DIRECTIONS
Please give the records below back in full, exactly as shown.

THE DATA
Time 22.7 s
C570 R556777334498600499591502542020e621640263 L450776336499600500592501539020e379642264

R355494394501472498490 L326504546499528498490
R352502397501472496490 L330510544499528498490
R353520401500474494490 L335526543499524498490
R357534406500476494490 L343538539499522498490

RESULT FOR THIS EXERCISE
Time 22.7 s
C570 R556777334498600499591502542020e621640263 L450776336499600500592501539020e379642264

R355494394501472498490 L326504546499528498490
R352502397501472496490 L330510544499528498490
R353520401500474494490 L335526543499524498490
R357534406500476494490 L343538539499522498490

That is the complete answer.